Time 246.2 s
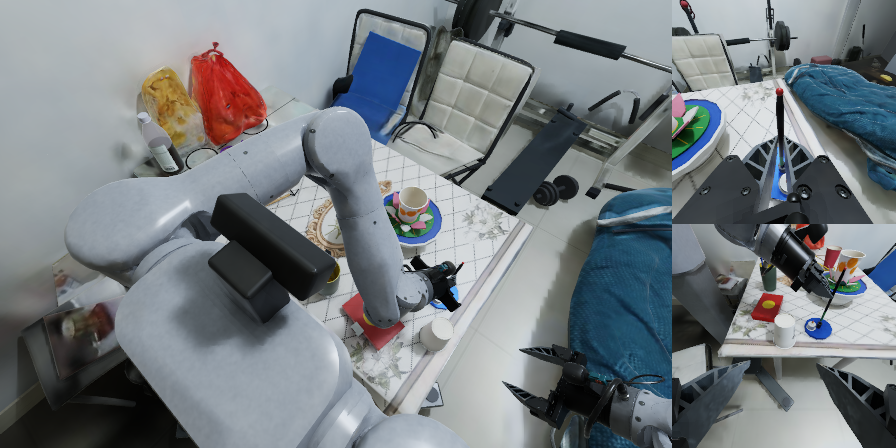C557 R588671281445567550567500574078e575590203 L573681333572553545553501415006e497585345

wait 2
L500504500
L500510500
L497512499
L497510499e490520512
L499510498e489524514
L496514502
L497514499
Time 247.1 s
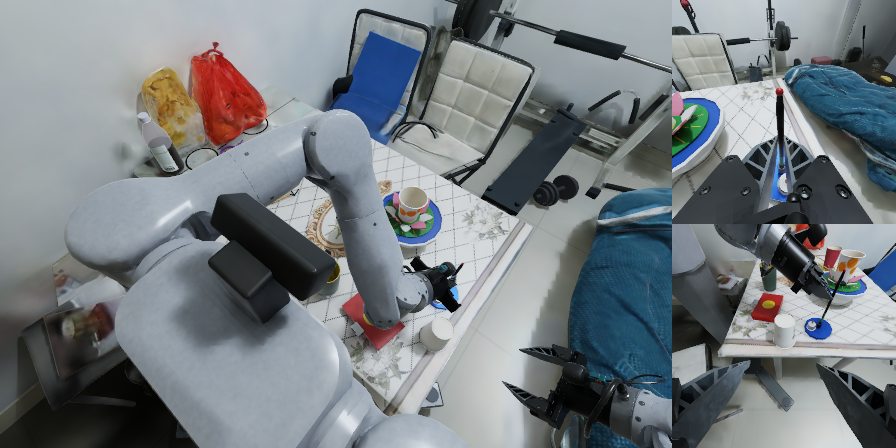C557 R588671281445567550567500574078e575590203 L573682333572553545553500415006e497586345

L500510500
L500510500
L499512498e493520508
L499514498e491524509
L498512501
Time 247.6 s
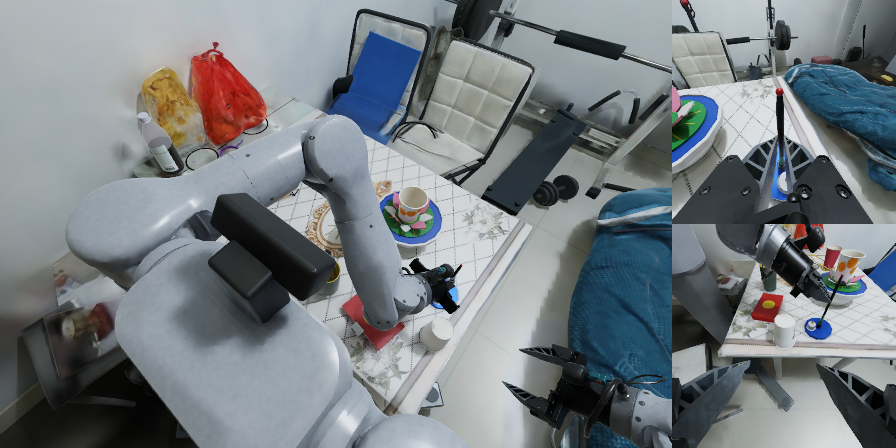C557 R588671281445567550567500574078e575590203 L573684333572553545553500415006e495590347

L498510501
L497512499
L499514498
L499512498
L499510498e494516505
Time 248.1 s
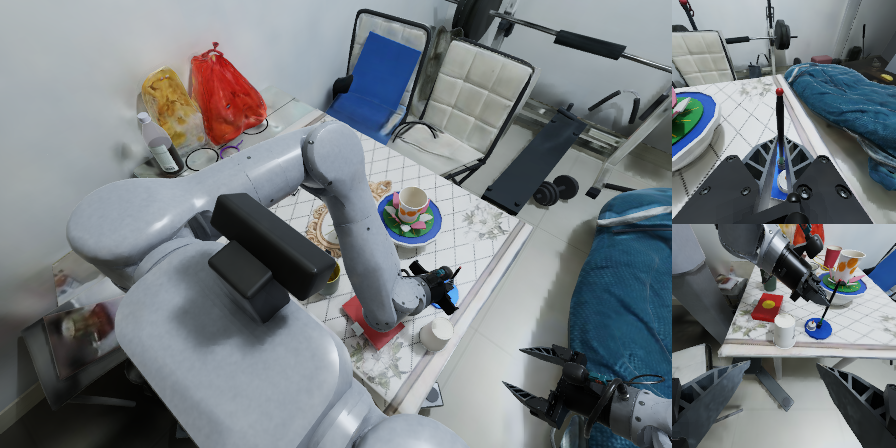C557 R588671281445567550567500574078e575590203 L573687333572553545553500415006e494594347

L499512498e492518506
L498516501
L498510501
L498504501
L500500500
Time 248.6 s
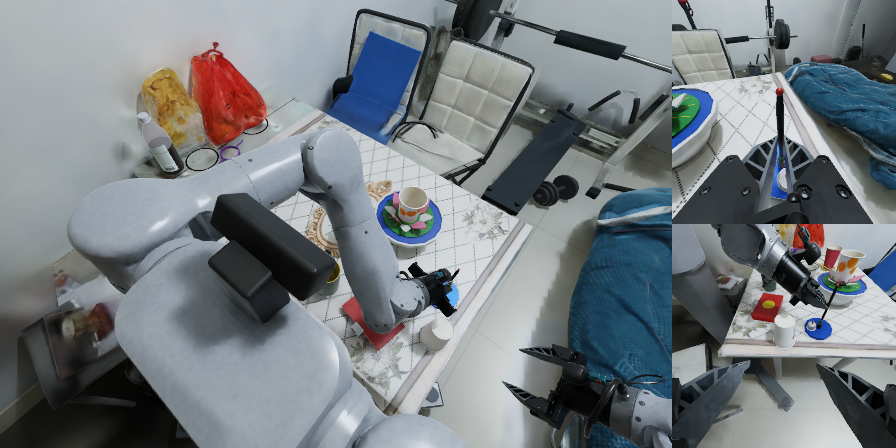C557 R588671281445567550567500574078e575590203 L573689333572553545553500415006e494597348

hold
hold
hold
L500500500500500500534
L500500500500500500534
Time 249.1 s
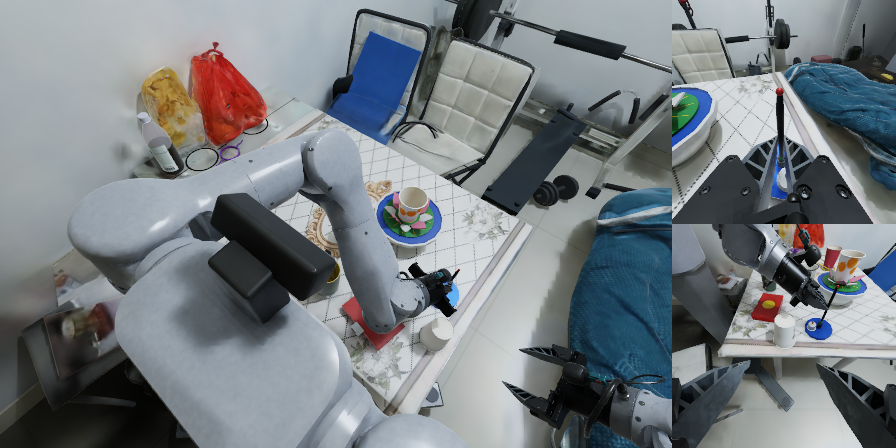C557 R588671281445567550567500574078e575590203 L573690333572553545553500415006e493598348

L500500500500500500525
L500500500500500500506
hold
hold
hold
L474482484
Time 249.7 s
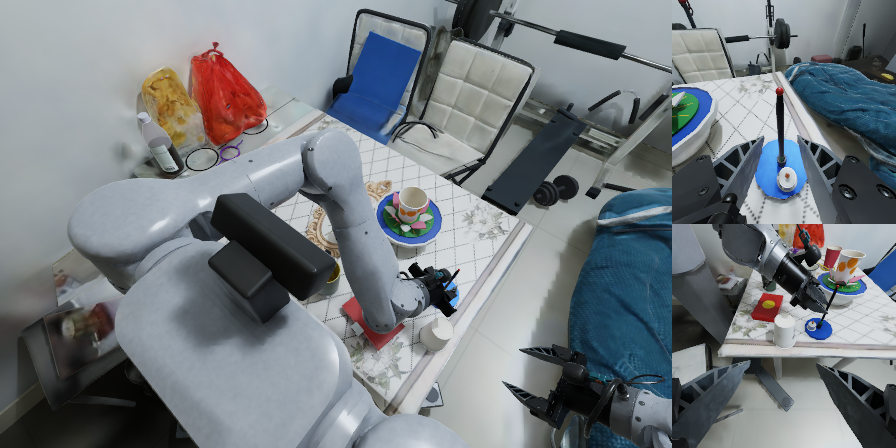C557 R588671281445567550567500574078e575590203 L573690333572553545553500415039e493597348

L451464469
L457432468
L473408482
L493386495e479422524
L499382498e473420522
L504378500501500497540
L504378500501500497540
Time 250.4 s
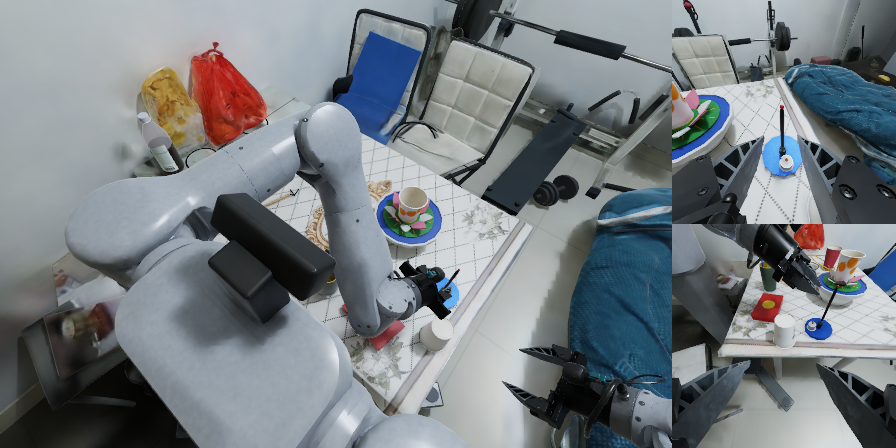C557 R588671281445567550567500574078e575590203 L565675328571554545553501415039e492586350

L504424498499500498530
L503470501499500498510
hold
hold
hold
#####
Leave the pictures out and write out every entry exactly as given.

Time 246.2 s
C557 R588671281445567550567500574078e575590203 L573681333572553545553501415006e497585345

wait 2
L500504500
L500510500
L497512499
L497510499e490520512
L499510498e489524514
L496514502
L497514499
Time 247.1 s
C557 R588671281445567550567500574078e575590203 L573682333572553545553500415006e497586345

L500510500
L500510500
L499512498e493520508
L499514498e491524509
L498512501
Time 247.6 s
C557 R588671281445567550567500574078e575590203 L573684333572553545553500415006e495590347

L498510501
L497512499
L499514498
L499512498
L499510498e494516505
Time 248.1 s
C557 R588671281445567550567500574078e575590203 L573687333572553545553500415006e494594347

L499512498e492518506
L498516501
L498510501
L498504501
L500500500
Time 248.6 s
C557 R588671281445567550567500574078e575590203 L573689333572553545553500415006e494597348

hold
hold
hold
L500500500500500500534
L500500500500500500534
Time 249.1 s
C557 R588671281445567550567500574078e575590203 L573690333572553545553500415006e493598348

L500500500500500500525
L500500500500500500506
hold
hold
hold
L474482484
Time 249.7 s
C557 R588671281445567550567500574078e575590203 L573690333572553545553500415039e493597348

L451464469
L457432468
L473408482
L493386495e479422524
L499382498e473420522
L504378500501500497540
L504378500501500497540
Time 250.4 s
C557 R588671281445567550567500574078e575590203 L565675328571554545553501415039e492586350

L504424498499500498530
L503470501499500498510
hold
hold
hold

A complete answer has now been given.